12/09/2022

Voltei às pistas

O fenómeno deu-se há duas semanas, ainda faltavam nove tratamentos para acabar a radioterapia. Ao contrário do que o povo julga, eu não sou valente nem corajosa: sou das maiores e mais temíveis teimosas que conheço. Tinha consultado o oráculo da aplicação que me mede as maratonas e concluí que havia corrido pela última vez há oito meses, cinco dias antes de começar a quimioterapia. Não acredito nisto, porque não tenho nada ideia de ter corrido dez quilómetros já com o diagnóstico feito. Mas, se a aplicação diz, deve ser verdade.

Os primeiros duzentos metros, fi-los em subida, o que foi bastante inteligente da minha parte: tive, desta forma, a clara noção do que é ser um carro de bois, em que eu era o animal de tracção e os bois iam lá atrás, deitados no carro, de papo para o ar. Ponderei seriamente a possibilidade de me sentar no chão e deixar correr o marfim, porque estava quase a mascar os pulmões e a fazer um balão com eles.

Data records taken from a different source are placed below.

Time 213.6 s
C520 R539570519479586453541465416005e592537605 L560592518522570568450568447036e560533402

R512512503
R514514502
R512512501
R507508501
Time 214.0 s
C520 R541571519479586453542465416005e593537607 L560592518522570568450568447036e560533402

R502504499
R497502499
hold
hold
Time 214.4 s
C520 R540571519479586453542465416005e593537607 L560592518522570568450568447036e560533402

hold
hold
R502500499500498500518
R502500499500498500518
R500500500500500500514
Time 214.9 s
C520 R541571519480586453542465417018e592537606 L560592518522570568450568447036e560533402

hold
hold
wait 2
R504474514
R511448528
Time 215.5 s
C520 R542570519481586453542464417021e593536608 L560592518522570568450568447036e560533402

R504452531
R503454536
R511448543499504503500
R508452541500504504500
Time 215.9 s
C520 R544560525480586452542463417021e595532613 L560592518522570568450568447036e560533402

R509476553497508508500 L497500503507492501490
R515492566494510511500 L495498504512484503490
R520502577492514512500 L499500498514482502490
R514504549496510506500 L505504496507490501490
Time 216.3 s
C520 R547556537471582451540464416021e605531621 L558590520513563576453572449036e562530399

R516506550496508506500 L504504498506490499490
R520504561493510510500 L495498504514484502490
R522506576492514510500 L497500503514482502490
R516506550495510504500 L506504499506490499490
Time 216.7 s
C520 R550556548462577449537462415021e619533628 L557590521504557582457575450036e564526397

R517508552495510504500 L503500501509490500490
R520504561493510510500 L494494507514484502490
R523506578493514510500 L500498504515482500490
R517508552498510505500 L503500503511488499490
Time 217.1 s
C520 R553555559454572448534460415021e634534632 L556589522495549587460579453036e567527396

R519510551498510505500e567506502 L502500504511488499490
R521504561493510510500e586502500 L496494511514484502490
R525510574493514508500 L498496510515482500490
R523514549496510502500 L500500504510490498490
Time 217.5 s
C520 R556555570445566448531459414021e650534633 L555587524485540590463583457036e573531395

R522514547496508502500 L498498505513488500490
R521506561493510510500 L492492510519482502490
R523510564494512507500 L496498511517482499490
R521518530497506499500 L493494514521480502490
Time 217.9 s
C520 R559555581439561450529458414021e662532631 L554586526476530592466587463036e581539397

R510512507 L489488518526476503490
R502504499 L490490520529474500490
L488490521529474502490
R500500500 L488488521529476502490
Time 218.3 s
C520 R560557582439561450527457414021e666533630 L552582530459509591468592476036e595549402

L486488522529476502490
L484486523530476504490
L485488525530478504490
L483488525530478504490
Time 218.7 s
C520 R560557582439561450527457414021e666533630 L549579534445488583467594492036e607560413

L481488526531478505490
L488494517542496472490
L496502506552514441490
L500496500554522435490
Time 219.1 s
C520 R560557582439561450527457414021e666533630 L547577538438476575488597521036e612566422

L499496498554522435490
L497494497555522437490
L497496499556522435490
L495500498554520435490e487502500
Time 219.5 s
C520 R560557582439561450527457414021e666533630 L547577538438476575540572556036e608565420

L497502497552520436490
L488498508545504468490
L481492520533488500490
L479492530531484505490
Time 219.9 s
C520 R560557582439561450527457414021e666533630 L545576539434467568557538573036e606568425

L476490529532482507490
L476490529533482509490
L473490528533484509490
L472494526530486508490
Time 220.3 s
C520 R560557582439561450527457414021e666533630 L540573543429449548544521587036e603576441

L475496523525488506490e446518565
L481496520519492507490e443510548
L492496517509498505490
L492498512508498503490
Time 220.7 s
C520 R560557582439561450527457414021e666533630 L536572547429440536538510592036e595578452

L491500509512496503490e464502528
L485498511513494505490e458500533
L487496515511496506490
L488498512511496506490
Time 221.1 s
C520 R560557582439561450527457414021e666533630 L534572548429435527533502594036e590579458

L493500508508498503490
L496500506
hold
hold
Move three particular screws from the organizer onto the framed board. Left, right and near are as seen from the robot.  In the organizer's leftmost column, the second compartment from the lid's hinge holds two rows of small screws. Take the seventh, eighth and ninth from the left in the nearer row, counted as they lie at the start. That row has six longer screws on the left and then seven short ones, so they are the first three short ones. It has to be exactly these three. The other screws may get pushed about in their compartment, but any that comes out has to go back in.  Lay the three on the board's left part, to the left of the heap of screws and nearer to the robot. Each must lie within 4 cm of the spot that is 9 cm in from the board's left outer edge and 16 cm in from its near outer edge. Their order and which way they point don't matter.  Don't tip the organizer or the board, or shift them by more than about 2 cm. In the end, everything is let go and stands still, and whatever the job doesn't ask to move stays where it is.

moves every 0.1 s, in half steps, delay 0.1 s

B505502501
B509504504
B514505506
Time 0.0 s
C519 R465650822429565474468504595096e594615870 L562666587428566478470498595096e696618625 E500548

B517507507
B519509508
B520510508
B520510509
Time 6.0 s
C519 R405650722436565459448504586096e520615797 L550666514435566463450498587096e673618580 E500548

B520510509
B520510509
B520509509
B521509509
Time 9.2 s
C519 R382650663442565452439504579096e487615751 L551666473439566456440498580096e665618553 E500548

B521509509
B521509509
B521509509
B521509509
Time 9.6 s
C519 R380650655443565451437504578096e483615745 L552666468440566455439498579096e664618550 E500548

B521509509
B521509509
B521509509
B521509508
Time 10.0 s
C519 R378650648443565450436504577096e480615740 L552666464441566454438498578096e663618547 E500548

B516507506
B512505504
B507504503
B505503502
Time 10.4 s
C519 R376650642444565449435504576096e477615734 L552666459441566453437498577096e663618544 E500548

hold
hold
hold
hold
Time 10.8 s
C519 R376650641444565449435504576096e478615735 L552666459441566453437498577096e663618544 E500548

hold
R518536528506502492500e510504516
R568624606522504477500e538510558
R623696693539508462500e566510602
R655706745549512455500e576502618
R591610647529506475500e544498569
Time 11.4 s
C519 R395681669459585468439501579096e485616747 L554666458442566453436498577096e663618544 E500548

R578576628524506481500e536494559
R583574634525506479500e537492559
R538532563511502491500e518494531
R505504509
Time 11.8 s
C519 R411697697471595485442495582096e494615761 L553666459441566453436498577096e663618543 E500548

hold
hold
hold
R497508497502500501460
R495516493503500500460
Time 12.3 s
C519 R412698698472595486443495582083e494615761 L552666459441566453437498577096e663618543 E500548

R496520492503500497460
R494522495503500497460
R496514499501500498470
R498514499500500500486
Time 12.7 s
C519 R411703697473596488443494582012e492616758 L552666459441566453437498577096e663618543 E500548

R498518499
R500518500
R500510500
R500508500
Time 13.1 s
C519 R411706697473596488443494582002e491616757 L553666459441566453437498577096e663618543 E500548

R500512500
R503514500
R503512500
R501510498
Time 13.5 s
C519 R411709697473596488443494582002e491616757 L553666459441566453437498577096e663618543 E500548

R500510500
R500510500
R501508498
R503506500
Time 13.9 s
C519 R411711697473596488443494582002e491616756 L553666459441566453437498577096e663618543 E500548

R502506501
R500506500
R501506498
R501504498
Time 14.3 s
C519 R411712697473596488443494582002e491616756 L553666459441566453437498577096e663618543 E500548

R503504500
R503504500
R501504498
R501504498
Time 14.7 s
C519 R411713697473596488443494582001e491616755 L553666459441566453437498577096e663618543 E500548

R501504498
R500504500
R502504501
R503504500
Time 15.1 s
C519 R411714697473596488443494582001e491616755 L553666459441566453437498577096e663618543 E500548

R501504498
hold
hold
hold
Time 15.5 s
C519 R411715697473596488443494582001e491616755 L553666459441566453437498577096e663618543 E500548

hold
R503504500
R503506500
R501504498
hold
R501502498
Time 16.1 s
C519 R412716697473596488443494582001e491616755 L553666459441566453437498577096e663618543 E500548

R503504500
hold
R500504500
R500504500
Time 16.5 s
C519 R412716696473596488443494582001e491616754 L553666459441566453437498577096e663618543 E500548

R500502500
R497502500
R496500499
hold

Teimosa como uma mula, arre burra, obriguei-me a pensar noutra coisa, tipo trapos bonitos, e siga. Fiz o percurso que fazia há oito meses, determinada a, em vez de dar dez voltas ao largo — o que fazia das minhas corridas qualquer coisa de bastante monótono e aborrecido, mas tinha a vantagem de 1. Saber que aquelas dez voltas representavam cinco quilómetros; 2. Não corria (passe o pleonasmo) o risco de me perder, se fosse em linha recta —, dar apenas uma. A ideia era correr um quilómetro ou dois, na loucura. Cheguei ao largo e ele estava transformado numa feira, com farturas, churros e porras, tudo menos livros. Tive que contornar dezenas de barracas de louça e cacos, tapetes e cenas que desconheço para o que servem, mas dei a volta completa ao largo e, quase morta dos bofes, voltei ao lar. 

A aplicação somou cinco quilómetros, mas acho sinceramente que estava toda avariada de saudades. Na semana seguinte fui correr para o estádio universitário, que é só lombas, parece uma pista de motocross, e, aos três quilómetros, toda eu era suor e sei lá que mais porcarias. Aguentei até aos cinco e meio e basicamente estraguei o meu domingo. 

Tenho que ir mais devagar, dizem os outros humanos. Mais devagar do que isto, nem as velhinhas das caminhadas. Ou faço moonwalk, que sempre justifica a lentidão da actividade.